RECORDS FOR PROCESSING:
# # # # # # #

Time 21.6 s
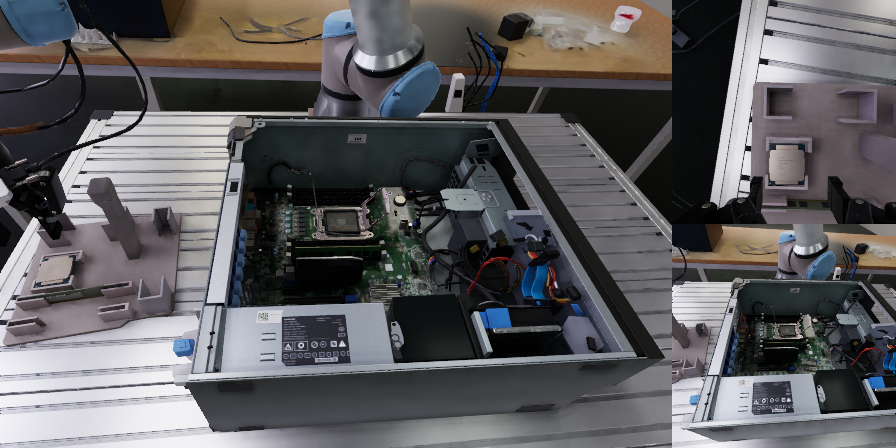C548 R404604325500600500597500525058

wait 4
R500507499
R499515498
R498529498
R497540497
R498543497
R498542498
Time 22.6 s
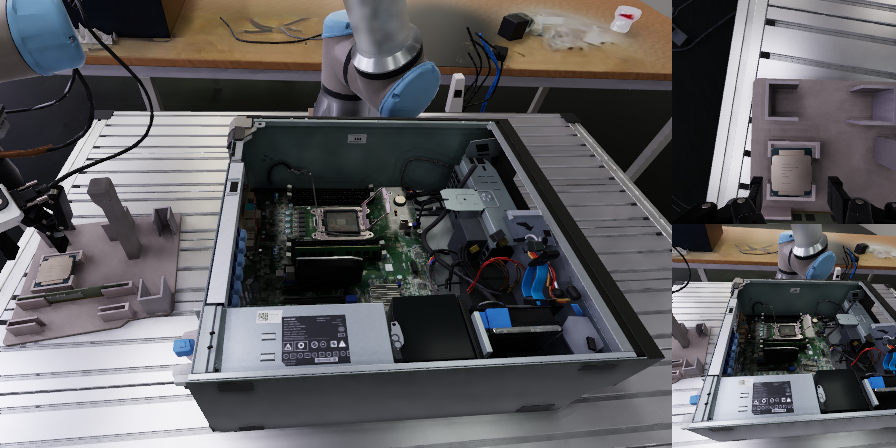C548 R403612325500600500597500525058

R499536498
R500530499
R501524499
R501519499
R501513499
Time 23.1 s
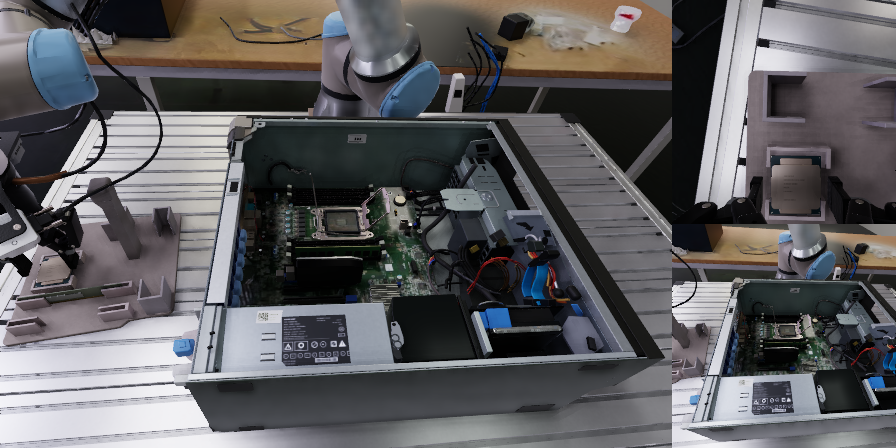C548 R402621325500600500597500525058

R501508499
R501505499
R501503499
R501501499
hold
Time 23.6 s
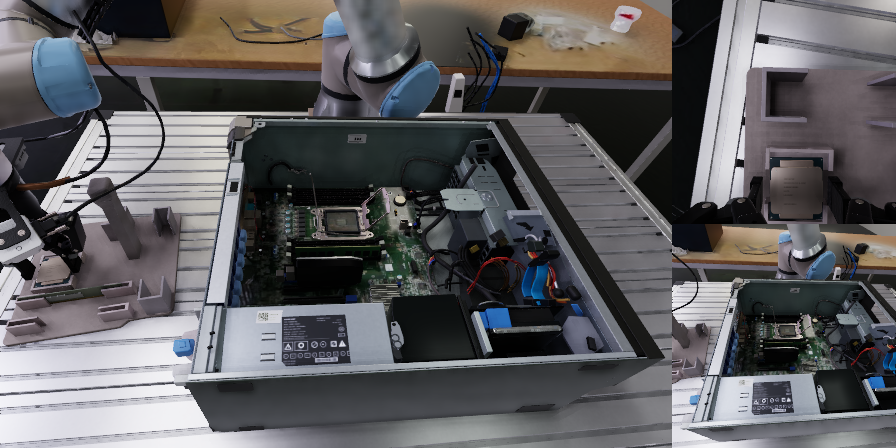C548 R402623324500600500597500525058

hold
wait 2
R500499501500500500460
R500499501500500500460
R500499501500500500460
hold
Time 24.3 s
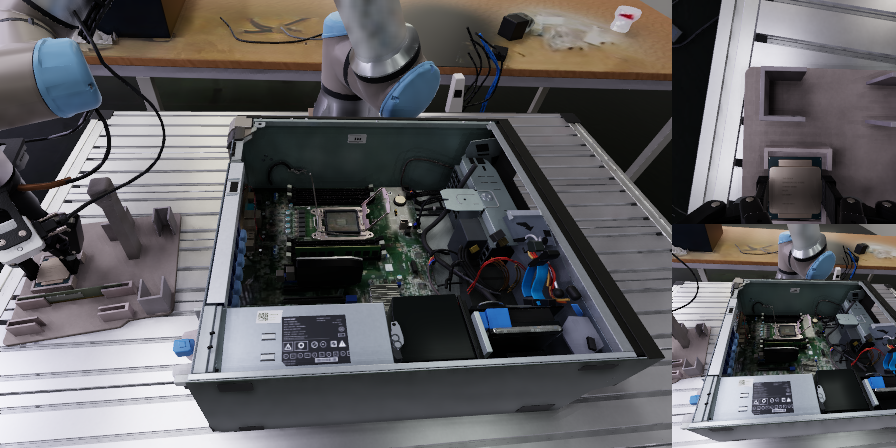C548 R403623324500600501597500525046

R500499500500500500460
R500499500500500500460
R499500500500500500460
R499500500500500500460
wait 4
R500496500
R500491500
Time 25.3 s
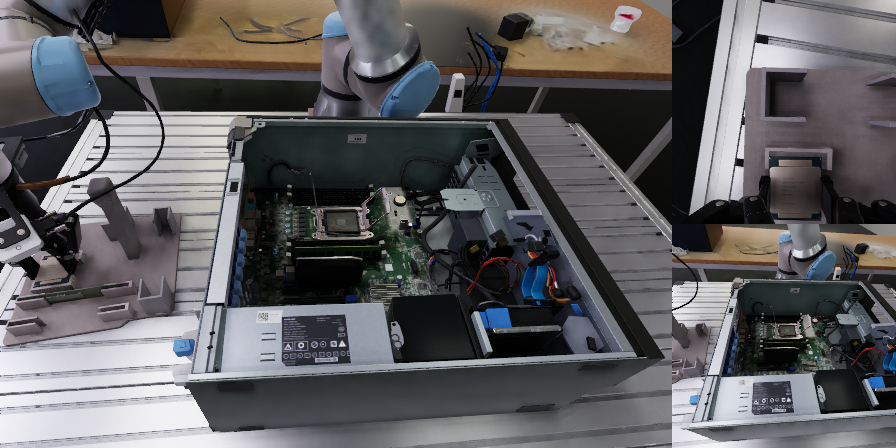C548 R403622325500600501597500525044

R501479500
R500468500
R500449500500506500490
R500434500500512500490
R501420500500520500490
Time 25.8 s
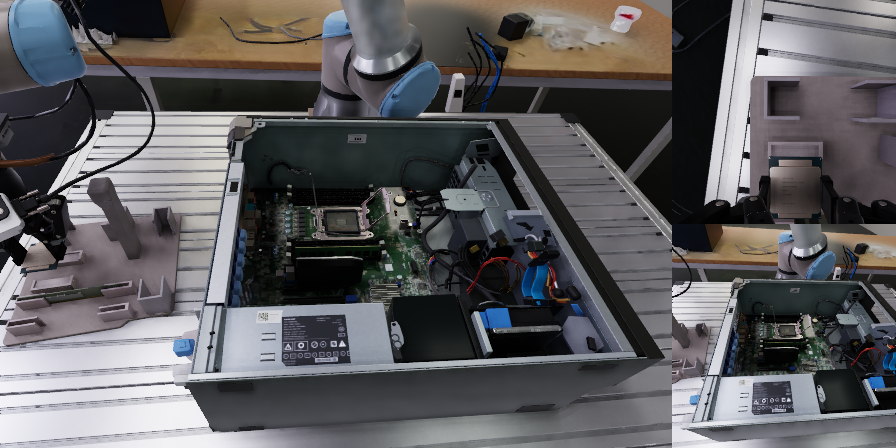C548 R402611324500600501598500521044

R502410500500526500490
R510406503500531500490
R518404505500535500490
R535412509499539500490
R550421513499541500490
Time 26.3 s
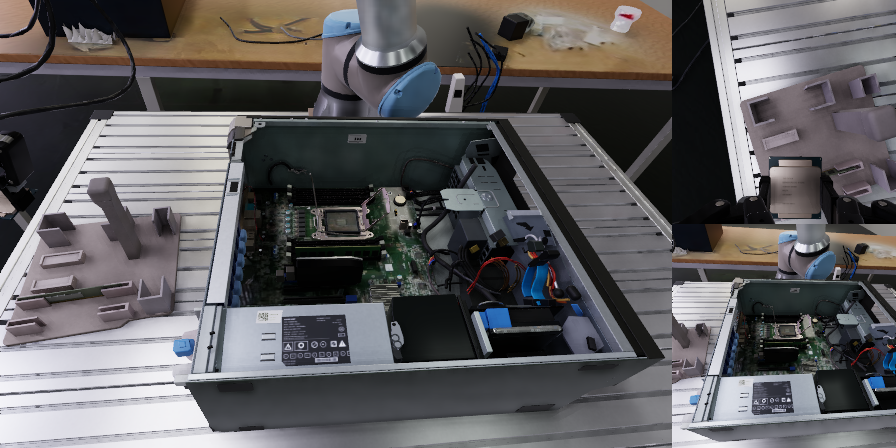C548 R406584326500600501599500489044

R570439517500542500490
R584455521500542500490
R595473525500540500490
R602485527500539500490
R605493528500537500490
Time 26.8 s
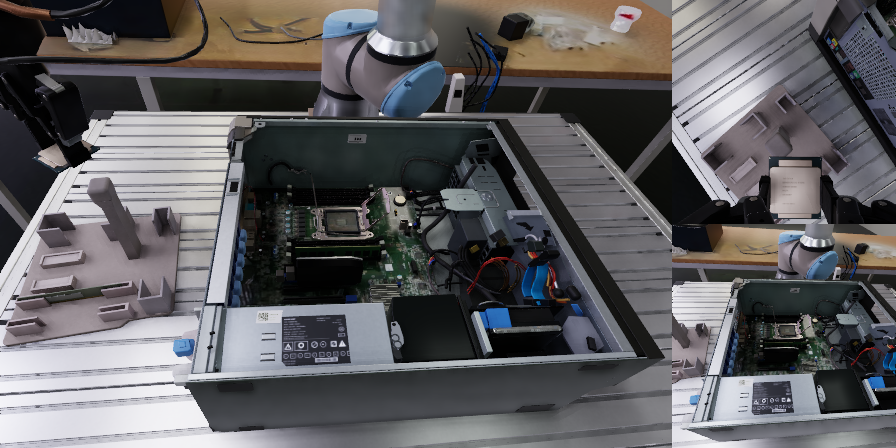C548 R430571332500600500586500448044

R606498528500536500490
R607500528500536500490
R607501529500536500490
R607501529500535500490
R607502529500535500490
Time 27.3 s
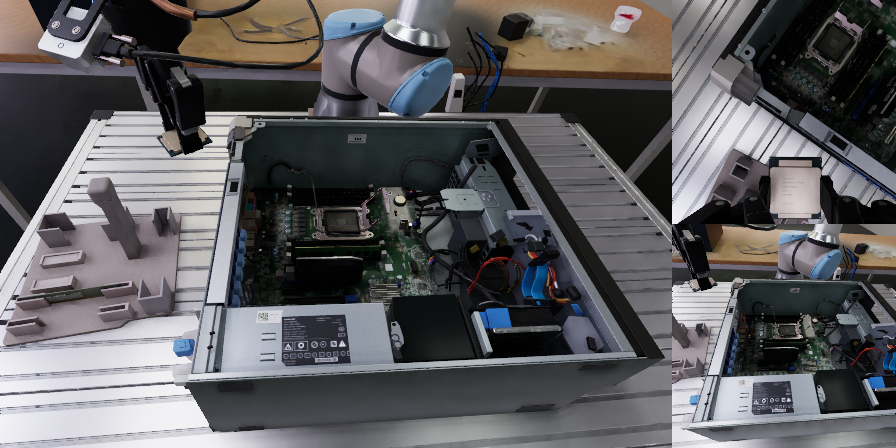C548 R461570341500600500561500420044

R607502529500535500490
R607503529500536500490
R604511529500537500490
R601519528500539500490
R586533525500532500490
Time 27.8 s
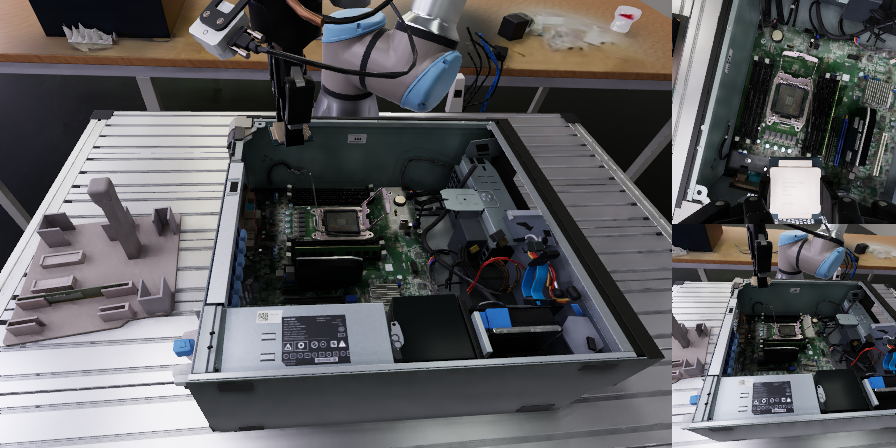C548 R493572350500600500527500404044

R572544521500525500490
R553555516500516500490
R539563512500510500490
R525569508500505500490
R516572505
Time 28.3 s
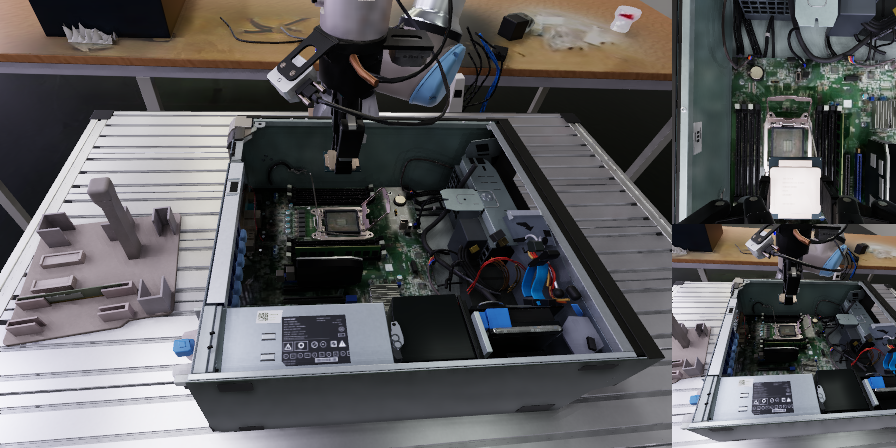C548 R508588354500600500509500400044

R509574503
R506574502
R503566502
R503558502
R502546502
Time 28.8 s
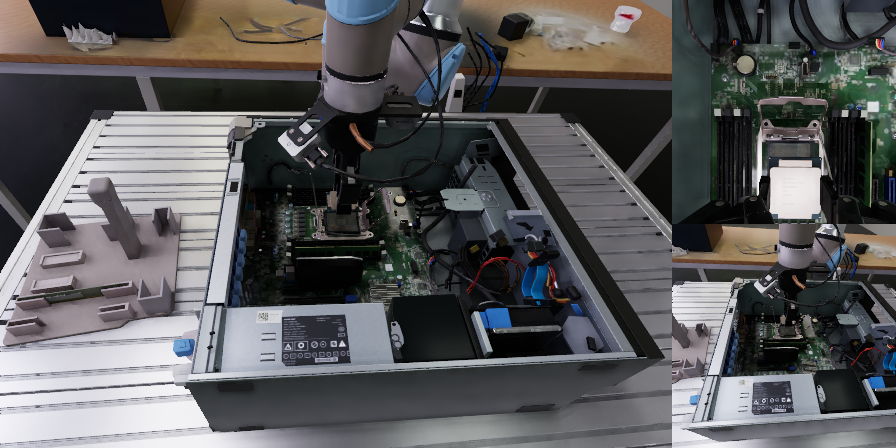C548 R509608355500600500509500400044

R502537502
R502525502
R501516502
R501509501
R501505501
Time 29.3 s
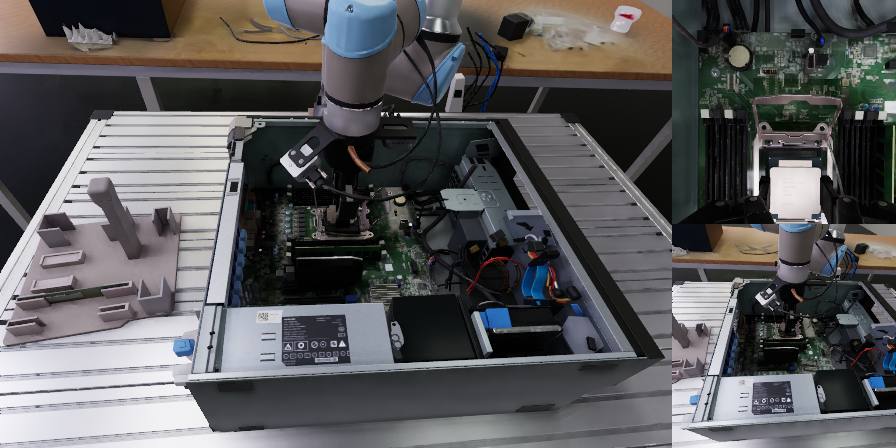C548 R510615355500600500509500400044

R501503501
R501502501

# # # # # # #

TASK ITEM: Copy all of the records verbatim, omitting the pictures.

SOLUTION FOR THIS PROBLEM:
Time 21.6 s
C548 R404604325500600500597500525058

wait 4
R500507499
R499515498
R498529498
R497540497
R498543497
R498542498
Time 22.6 s
C548 R403612325500600500597500525058

R499536498
R500530499
R501524499
R501519499
R501513499
Time 23.1 s
C548 R402621325500600500597500525058

R501508499
R501505499
R501503499
R501501499
hold
Time 23.6 s
C548 R402623324500600500597500525058

hold
wait 2
R500499501500500500460
R500499501500500500460
R500499501500500500460
hold
Time 24.3 s
C548 R403623324500600501597500525046

R500499500500500500460
R500499500500500500460
R499500500500500500460
R499500500500500500460
wait 4
R500496500
R500491500
Time 25.3 s
C548 R403622325500600501597500525044

R501479500
R500468500
R500449500500506500490
R500434500500512500490
R501420500500520500490
Time 25.8 s
C548 R402611324500600501598500521044

R502410500500526500490
R510406503500531500490
R518404505500535500490
R535412509499539500490
R550421513499541500490
Time 26.3 s
C548 R406584326500600501599500489044

R570439517500542500490
R584455521500542500490
R595473525500540500490
R602485527500539500490
R605493528500537500490
Time 26.8 s
C548 R430571332500600500586500448044

R606498528500536500490
R607500528500536500490
R607501529500536500490
R607501529500535500490
R607502529500535500490
Time 27.3 s
C548 R461570341500600500561500420044

R607502529500535500490
R607503529500536500490
R604511529500537500490
R601519528500539500490
R586533525500532500490
Time 27.8 s
C548 R493572350500600500527500404044

R572544521500525500490
R553555516500516500490
R539563512500510500490
R525569508500505500490
R516572505
Time 28.3 s
C548 R508588354500600500509500400044

R509574503
R506574502
R503566502
R503558502
R502546502
Time 28.8 s
C548 R509608355500600500509500400044

R502537502
R502525502
R501516502
R501509501
R501505501
Time 29.3 s
C548 R510615355500600500509500400044

R501503501
R501502501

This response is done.